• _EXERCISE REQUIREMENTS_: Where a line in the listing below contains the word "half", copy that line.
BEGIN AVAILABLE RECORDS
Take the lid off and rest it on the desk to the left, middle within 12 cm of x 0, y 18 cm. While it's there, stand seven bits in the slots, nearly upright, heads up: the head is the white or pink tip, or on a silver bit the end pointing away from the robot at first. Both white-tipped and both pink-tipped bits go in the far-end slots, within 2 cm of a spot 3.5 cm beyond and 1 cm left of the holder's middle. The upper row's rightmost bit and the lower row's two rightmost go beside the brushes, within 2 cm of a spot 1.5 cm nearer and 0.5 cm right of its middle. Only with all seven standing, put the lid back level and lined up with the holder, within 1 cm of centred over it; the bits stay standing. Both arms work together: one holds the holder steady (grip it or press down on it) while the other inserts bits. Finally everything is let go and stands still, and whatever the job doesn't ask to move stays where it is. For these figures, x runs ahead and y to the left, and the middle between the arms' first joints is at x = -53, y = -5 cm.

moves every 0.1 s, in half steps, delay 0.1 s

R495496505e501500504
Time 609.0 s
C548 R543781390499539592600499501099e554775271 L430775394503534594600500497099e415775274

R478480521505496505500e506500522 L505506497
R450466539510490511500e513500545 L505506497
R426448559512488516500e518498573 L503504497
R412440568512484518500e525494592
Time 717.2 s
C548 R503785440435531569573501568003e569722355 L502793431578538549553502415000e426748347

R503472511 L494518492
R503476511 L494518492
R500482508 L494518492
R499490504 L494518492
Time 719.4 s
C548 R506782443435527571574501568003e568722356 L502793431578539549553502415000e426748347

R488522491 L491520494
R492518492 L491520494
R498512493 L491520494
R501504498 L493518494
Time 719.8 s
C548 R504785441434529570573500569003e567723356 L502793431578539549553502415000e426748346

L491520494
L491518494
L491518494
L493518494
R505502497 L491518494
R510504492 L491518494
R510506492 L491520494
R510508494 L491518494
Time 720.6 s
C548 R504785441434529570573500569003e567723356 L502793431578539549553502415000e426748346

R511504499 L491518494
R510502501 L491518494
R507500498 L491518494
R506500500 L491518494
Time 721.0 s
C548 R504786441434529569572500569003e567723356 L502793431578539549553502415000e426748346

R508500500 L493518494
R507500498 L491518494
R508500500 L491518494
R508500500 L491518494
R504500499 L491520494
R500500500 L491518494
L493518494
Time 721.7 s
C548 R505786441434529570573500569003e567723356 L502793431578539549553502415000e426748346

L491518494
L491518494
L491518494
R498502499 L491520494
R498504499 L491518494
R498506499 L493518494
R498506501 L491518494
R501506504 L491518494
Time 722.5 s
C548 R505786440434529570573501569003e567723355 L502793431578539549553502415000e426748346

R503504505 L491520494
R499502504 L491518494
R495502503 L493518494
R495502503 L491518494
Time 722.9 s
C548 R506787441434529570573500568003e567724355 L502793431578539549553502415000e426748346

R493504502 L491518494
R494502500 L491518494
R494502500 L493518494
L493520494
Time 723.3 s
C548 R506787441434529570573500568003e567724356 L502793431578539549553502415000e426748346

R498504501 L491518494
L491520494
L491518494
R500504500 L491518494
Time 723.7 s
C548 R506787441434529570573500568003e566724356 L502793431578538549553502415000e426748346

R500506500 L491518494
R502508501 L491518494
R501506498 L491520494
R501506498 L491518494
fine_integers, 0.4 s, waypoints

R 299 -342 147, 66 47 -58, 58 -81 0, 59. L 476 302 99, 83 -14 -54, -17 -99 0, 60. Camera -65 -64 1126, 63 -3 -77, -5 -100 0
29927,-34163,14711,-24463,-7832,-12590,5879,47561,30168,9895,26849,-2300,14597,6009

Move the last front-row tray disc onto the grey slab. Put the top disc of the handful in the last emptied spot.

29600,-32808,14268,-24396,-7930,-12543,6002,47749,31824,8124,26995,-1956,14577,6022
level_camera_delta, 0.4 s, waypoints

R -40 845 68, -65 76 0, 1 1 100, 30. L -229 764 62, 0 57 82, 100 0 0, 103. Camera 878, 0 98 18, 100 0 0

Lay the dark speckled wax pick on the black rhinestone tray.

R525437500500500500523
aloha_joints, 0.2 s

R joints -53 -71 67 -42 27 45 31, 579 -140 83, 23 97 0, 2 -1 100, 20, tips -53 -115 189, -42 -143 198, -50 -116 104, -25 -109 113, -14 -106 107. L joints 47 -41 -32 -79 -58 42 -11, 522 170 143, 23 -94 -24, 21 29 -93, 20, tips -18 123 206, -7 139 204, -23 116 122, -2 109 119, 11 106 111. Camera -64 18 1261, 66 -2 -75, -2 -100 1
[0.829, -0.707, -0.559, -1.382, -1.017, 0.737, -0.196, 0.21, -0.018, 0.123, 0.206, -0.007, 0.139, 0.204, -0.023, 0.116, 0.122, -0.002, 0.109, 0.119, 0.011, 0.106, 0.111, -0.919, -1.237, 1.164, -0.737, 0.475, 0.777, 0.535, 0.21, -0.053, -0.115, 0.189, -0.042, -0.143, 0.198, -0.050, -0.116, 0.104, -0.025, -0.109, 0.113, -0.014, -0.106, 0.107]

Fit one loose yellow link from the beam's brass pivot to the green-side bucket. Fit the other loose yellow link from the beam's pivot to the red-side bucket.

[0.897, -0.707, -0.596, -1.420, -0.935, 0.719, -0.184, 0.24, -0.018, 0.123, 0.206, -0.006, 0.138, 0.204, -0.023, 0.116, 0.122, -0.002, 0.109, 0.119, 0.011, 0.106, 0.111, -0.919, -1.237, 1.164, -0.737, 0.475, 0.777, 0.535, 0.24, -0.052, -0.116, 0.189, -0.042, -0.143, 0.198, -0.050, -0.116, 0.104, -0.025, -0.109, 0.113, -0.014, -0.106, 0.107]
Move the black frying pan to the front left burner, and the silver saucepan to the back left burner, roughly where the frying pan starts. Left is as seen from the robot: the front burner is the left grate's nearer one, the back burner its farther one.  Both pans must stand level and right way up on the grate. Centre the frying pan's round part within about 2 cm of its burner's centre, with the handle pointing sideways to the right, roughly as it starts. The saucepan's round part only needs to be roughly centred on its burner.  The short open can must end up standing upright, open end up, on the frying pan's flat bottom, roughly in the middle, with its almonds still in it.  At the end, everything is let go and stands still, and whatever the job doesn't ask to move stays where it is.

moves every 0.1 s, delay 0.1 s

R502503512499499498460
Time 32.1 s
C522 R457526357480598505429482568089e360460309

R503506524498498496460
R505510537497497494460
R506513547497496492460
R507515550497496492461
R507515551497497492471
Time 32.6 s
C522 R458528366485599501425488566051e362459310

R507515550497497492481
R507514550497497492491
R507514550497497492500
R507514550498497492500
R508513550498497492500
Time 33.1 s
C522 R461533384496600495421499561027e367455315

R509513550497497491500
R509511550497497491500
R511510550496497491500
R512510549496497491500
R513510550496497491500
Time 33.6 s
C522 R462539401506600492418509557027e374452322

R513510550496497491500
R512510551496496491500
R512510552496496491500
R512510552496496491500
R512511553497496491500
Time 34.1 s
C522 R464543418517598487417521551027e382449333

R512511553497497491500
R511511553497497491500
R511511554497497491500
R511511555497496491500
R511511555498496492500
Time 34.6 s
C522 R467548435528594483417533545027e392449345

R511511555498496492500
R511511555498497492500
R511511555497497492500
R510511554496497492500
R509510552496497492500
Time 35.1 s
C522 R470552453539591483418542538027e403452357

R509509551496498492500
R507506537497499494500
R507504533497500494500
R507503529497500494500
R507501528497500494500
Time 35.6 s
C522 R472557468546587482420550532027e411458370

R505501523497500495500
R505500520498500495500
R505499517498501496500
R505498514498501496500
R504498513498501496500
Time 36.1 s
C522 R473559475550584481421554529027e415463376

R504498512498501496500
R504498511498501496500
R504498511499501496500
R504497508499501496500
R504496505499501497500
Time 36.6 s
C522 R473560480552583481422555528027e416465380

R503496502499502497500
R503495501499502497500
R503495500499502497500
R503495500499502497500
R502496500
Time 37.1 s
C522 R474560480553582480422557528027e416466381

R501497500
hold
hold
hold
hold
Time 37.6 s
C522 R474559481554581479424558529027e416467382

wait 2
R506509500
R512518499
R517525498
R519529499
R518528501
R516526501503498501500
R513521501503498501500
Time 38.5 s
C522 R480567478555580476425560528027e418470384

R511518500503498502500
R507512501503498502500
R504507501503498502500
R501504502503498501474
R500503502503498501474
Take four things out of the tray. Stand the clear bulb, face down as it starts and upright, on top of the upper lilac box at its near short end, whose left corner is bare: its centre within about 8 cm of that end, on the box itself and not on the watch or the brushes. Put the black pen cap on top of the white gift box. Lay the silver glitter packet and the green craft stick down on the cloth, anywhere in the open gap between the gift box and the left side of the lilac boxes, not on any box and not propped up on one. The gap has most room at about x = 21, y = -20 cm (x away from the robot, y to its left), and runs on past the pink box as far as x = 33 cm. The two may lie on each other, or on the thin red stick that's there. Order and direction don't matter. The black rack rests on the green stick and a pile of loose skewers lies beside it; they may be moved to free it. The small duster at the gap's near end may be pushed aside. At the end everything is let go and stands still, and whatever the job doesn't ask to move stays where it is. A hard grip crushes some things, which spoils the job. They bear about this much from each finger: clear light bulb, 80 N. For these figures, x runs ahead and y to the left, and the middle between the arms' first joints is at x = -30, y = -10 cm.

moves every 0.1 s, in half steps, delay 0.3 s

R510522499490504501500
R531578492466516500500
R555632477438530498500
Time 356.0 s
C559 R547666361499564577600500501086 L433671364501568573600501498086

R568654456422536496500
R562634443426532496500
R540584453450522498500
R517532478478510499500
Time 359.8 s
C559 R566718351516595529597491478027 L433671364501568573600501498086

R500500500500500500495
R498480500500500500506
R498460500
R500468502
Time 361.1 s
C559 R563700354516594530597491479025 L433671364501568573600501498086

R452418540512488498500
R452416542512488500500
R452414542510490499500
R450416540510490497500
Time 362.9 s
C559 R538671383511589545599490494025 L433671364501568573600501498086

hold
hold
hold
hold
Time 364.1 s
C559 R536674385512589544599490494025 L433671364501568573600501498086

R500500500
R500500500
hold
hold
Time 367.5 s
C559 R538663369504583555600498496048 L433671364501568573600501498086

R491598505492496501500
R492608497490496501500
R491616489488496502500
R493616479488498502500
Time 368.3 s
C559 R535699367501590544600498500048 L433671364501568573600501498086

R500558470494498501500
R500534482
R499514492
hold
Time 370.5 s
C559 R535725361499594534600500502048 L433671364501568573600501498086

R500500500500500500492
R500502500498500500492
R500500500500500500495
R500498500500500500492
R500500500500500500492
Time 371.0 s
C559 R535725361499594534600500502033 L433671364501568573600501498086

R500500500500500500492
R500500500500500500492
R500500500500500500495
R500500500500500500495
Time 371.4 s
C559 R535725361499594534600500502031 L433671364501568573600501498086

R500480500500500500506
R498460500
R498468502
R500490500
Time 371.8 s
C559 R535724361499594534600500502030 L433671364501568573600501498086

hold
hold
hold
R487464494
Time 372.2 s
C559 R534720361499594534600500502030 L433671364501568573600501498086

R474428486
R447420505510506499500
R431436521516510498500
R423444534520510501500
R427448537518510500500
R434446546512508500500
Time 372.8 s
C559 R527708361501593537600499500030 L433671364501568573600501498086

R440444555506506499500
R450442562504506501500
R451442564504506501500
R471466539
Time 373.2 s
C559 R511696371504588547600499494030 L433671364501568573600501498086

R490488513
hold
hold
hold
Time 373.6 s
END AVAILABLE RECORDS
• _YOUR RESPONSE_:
moves every 0.1 s, in half steps, delay 0.1 s
moves every 0.1 s, in half steps, delay 0.3 s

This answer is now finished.